AN OPTIMIST would say that the U.S.-Japanese trade talks last week were a success, since the atmosphere is considerably improved. The accusatory, hectoring tone of the American complaints has diminished. But a pessimist would reply that the talks actually changed very little and, in fact, only demonstrated how difficult any change will be. The Japanese government is now going to speed up economic expansion, for good domestic reasons, but it isn't likely to hit its announced target. Deplomacy is keeping things from getting worse, but it isn't going to improve them very quickly.
The trouble is that the abstractions about trade imbalances and currently exchange rates come down rapidly to a matter of jobs.World trade is now dominated by three powerful economies - West Germany, Japan and the United States. Two of these countries are now runnin g tremendous trade surpluses, and the third - the United States - is running an even more tremendous trade deficit. A surplus tends to push up the value of a country's currency; both Germany and Japan are profoundly dismayed by this steady rise, which is making it harder for them to sell their exports. They sharply reproach the United States for letting it happen. The United States retorts that it's their own fault for running those big surpluses in the first place. The debate has been getting rather heated.
The United States explains that its unexpectedly huge trade deficit is owed partly to oil imports and partly to slow economic growth abroad. Nothing much can be done for the present about oil, the argument goes.
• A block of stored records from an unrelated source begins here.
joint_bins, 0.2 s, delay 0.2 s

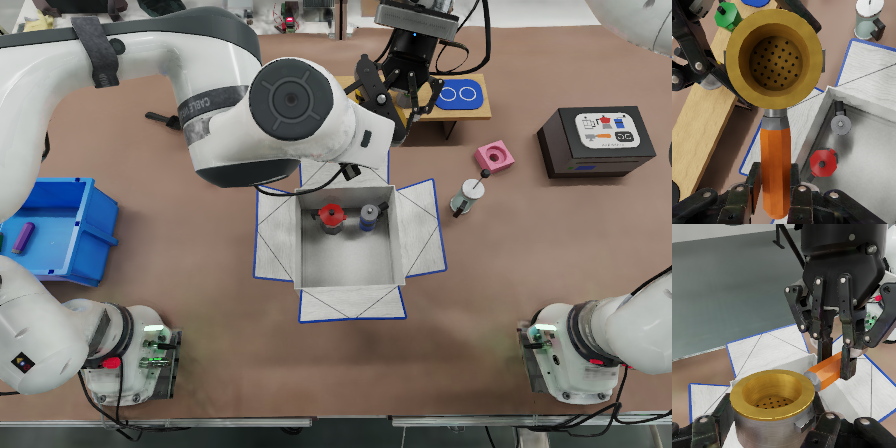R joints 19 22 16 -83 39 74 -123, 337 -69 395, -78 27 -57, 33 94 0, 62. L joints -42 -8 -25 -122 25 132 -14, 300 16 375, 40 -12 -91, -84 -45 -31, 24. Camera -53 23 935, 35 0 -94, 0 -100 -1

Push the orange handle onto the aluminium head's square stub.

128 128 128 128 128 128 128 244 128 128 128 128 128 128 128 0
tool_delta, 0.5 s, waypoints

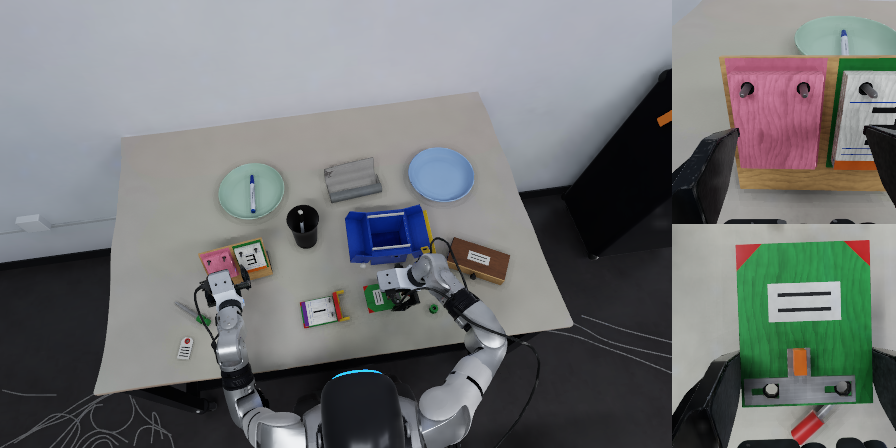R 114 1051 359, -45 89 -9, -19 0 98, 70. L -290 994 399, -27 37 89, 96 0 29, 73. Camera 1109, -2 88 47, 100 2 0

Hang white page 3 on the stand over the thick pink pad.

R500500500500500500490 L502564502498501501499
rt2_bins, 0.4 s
The remedy consequently is to persuade the rest of the world - i.e., West Germany and Japan - to step up their growth rates.
Germans disparage that view severly. With remarkable unanimity, they observe that Americans underestimate the inflationary dangers of excessive expansion in Europe, a continent with a far less stable economy than North America's. The leading source of the imbalance, Germans argue, is the American refusal to do anything serious about its inordinate imports of oil.
Japan is willing, in principle, to increase its imports of American. But the Japanese negotiators caution that it has to be done slowly, very slowly, because of the impact on the structure of traditional Japanese society. Since you Americans haven't got much in the way of tradition, they're saying, you can hardly appreciate the sensitivity of it all.
Perhaps, by this point in the recitation, the reader has perceived that nobody is planning to change present policy in any dramatic way. President Carter had discovered that it's nearly impossible to persuade American consumers to cut down on oil. But it would hardly be any easier for Chancellor Helmut Schmidt to persuade German voters that a little more inflation won't hurt. Or for Premier Takeo Fukuda to persuade Japanese businessmen that a surge of American imports would be good for them. There are limits to anybody's powers of persuasion. But if governments can't act, what happens?
The answer lies in the exchange rates, and the continued rise of the Deutschemark and the yen against the dollar. The Germans and the Japanese can't have it both ways. They can't have both surpluses on the present scale and stable currencies as well. But leaving it to the currency markets isn't the worst of solutions. It's an automatic and impersonal process with widely dispersed effects for which no government gets blamed directly. For Americans the cost of the decline in the dollar is an increase in inflation and an erosion in living standards, both of them minor. In return, the country will get an easing of the foreign competition with the most vulnerable Americans industries - the melancholy catalogue that begins with shoes, textiles and electronics. The rise of the yen has already begun to reduce the Japanese pressure on the American steel-makers. That in turn lowers the volume of the political agitation for protectionist tariffs and imports quotas. Market forces are blunt instruments, which do not always operate as cleanly and efficienly as one would like. But when trade politics becomes too painful for the politicians to touch, there's a good deal to be said for leaving the process of adjustment to the invisible hand. That seems to be what's happening now.